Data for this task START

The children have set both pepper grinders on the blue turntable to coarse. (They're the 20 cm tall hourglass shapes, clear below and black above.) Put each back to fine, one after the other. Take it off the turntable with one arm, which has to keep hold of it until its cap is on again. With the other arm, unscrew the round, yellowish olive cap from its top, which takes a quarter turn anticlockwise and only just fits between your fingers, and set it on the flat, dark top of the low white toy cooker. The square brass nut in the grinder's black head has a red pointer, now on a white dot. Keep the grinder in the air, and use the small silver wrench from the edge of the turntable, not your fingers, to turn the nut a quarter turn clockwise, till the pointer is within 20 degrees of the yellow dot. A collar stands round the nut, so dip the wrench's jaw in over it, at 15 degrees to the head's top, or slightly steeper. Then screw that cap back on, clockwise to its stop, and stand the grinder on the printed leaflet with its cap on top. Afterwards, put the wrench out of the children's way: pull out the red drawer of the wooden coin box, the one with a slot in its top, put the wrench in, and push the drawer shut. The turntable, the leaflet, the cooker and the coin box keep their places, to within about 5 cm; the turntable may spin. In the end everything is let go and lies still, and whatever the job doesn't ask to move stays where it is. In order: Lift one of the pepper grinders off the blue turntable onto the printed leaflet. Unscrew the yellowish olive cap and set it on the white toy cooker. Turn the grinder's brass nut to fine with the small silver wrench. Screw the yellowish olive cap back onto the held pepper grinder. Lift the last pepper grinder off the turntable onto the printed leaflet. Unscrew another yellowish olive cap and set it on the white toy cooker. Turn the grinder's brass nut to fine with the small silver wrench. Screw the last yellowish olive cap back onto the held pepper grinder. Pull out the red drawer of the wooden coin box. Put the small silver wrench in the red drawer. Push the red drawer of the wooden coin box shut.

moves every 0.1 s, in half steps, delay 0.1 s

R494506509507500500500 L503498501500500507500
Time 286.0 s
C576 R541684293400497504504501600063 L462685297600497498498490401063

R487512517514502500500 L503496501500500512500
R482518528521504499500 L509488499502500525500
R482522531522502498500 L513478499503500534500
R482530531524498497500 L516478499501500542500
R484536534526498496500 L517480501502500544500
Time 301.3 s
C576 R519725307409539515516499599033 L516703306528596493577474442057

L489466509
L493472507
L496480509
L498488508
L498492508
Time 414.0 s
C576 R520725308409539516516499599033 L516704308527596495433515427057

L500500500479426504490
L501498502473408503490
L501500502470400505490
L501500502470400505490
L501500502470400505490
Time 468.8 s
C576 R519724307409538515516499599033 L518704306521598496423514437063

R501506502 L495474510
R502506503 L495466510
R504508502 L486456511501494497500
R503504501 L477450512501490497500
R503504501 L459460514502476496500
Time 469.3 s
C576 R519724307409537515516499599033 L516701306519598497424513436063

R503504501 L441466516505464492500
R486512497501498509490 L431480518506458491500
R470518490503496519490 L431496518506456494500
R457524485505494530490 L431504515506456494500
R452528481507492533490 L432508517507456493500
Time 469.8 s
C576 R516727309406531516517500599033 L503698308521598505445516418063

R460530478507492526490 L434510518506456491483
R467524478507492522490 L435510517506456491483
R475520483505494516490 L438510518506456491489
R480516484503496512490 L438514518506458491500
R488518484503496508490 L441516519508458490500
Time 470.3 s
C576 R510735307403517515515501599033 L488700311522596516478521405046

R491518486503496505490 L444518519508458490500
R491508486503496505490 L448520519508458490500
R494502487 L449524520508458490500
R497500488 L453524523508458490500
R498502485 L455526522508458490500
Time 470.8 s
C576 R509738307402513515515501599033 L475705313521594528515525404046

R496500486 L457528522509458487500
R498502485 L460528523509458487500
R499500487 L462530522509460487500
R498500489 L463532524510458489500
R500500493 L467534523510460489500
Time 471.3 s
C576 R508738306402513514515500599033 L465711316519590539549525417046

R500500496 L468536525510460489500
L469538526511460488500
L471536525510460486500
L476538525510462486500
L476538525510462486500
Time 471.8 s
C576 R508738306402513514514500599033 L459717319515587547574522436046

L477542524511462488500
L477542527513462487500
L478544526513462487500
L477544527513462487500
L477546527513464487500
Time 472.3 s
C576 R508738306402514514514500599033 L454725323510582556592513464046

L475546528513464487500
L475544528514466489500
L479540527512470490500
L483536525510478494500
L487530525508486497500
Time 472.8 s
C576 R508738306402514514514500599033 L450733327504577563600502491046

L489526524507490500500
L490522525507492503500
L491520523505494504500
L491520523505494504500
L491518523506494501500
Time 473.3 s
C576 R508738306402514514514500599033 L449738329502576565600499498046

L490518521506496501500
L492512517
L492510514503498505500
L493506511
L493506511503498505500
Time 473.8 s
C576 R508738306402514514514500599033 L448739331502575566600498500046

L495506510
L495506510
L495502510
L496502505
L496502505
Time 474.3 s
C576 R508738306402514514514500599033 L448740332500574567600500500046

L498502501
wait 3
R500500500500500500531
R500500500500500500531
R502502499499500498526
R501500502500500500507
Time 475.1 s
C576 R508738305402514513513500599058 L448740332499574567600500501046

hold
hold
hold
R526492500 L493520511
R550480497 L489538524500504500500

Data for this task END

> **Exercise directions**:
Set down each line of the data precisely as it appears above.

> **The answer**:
The children have set both pepper grinders on the blue turntable to coarse. (They're the 20 cm tall hourglass shapes, clear below and black above.) Put each back to fine, one after the other. Take it off the turntable with one arm, which has to keep hold of it until its cap is on again. With the other arm, unscrew the round, yellowish olive cap from its top, which takes a quarter turn anticlockwise and only just fits between your fingers, and set it on the flat, dark top of the low white toy cooker. The square brass nut in the grinder's black head has a red pointer, now on a white dot. Keep the grinder in the air, and use the small silver wrench from the edge of the turntable, not your fingers, to turn the nut a quarter turn clockwise, till the pointer is within 20 degrees of the yellow dot. A collar stands round the nut, so dip the wrench's jaw in over it, at 15 degrees to the head's top, or slightly steeper. Then screw that cap back on, clockwise to its stop, and stand the grinder on the printed leaflet with its cap on top. Afterwards, put the wrench out of the children's way: pull out the red drawer of the wooden coin box, the one with a slot in its top, put the wrench in, and push the drawer shut. The turntable, the leaflet, the cooker and the coin box keep their places, to within about 5 cm; the turntable may spin. In the end everything is let go and lies still, and whatever the job doesn't ask to move stays where it is. In order: Lift one of the pepper grinders off the blue turntable onto the printed leaflet. Unscrew the yellowish olive cap and set it on the white toy cooker. Turn the grinder's brass nut to fine with the small silver wrench. Screw the yellowish olive cap back onto the held pepper grinder. Lift the last pepper grinder off the turntable onto the printed leaflet. Unscrew another yellowish olive cap and set it on the white toy cooker. Turn the grinder's brass nut to fine with the small silver wrench. Screw the last yellowish olive cap back onto the held pepper grinder. Pull out the red drawer of the wooden coin box. Put the small silver wrench in the red drawer. Push the red drawer of the wooden coin box shut.

moves every 0.1 s, in half steps, delay 0.1 s

R494506509507500500500 L503498501500500507500
Time 286.0 s
C576 R541684293400497504504501600063 L462685297600497498498490401063

R487512517514502500500 L503496501500500512500
R482518528521504499500 L509488499502500525500
R482522531522502498500 L513478499503500534500
R482530531524498497500 L516478499501500542500
R484536534526498496500 L517480501502500544500
Time 301.3 s
C576 R519725307409539515516499599033 L516703306528596493577474442057

L489466509
L493472507
L496480509
L498488508
L498492508
Time 414.0 s
C576 R520725308409539516516499599033 L516704308527596495433515427057

L500500500479426504490
L501498502473408503490
L501500502470400505490
L501500502470400505490
L501500502470400505490
Time 468.8 s
C576 R519724307409538515516499599033 L518704306521598496423514437063

R501506502 L495474510
R502506503 L495466510
R504508502 L486456511501494497500
R503504501 L477450512501490497500
R503504501 L459460514502476496500
Time 469.3 s
C576 R519724307409537515516499599033 L516701306519598497424513436063

R503504501 L441466516505464492500
R486512497501498509490 L431480518506458491500
R470518490503496519490 L431496518506456494500
R457524485505494530490 L431504515506456494500
R452528481507492533490 L432508517507456493500
Time 469.8 s
C576 R516727309406531516517500599033 L503698308521598505445516418063

R460530478507492526490 L434510518506456491483
R467524478507492522490 L435510517506456491483
R475520483505494516490 L438510518506456491489
R480516484503496512490 L438514518506458491500
R488518484503496508490 L441516519508458490500
Time 470.3 s
C576 R510735307403517515515501599033 L488700311522596516478521405046

R491518486503496505490 L444518519508458490500
R491508486503496505490 L448520519508458490500
R494502487 L449524520508458490500
R497500488 L453524523508458490500
R498502485 L455526522508458490500
Time 470.8 s
C576 R509738307402513515515501599033 L475705313521594528515525404046

R496500486 L457528522509458487500
R498502485 L460528523509458487500
R499500487 L462530522509460487500
R498500489 L463532524510458489500
R500500493 L467534523510460489500
Time 471.3 s
C576 R508738306402513514515500599033 L465711316519590539549525417046

R500500496 L468536525510460489500
L469538526511460488500
L471536525510460486500
L476538525510462486500
L476538525510462486500
Time 471.8 s
C576 R508738306402513514514500599033 L459717319515587547574522436046

L477542524511462488500
L477542527513462487500
L478544526513462487500
L477544527513462487500
L477546527513464487500
Time 472.3 s
C576 R508738306402514514514500599033 L454725323510582556592513464046

L475546528513464487500
L475544528514466489500
L479540527512470490500
L483536525510478494500
L487530525508486497500
Time 472.8 s
C576 R508738306402514514514500599033 L450733327504577563600502491046

L489526524507490500500
L490522525507492503500
L491520523505494504500
L491520523505494504500
L491518523506494501500
Time 473.3 s
C576 R508738306402514514514500599033 L449738329502576565600499498046

L490518521506496501500
L492512517
L492510514503498505500
L493506511
L493506511503498505500
Time 473.8 s
C576 R508738306402514514514500599033 L448739331502575566600498500046

L495506510
L495506510
L495502510
L496502505
L496502505
Time 474.3 s
C576 R508738306402514514514500599033 L448740332500574567600500500046

L498502501
wait 3
R500500500500500500531
R500500500500500500531
R502502499499500498526
R501500502500500500507
Time 475.1 s
C576 R508738305402514513513500599058 L448740332499574567600500501046

hold
hold
hold
R526492500 L493520511
R550480497 L489538524500504500500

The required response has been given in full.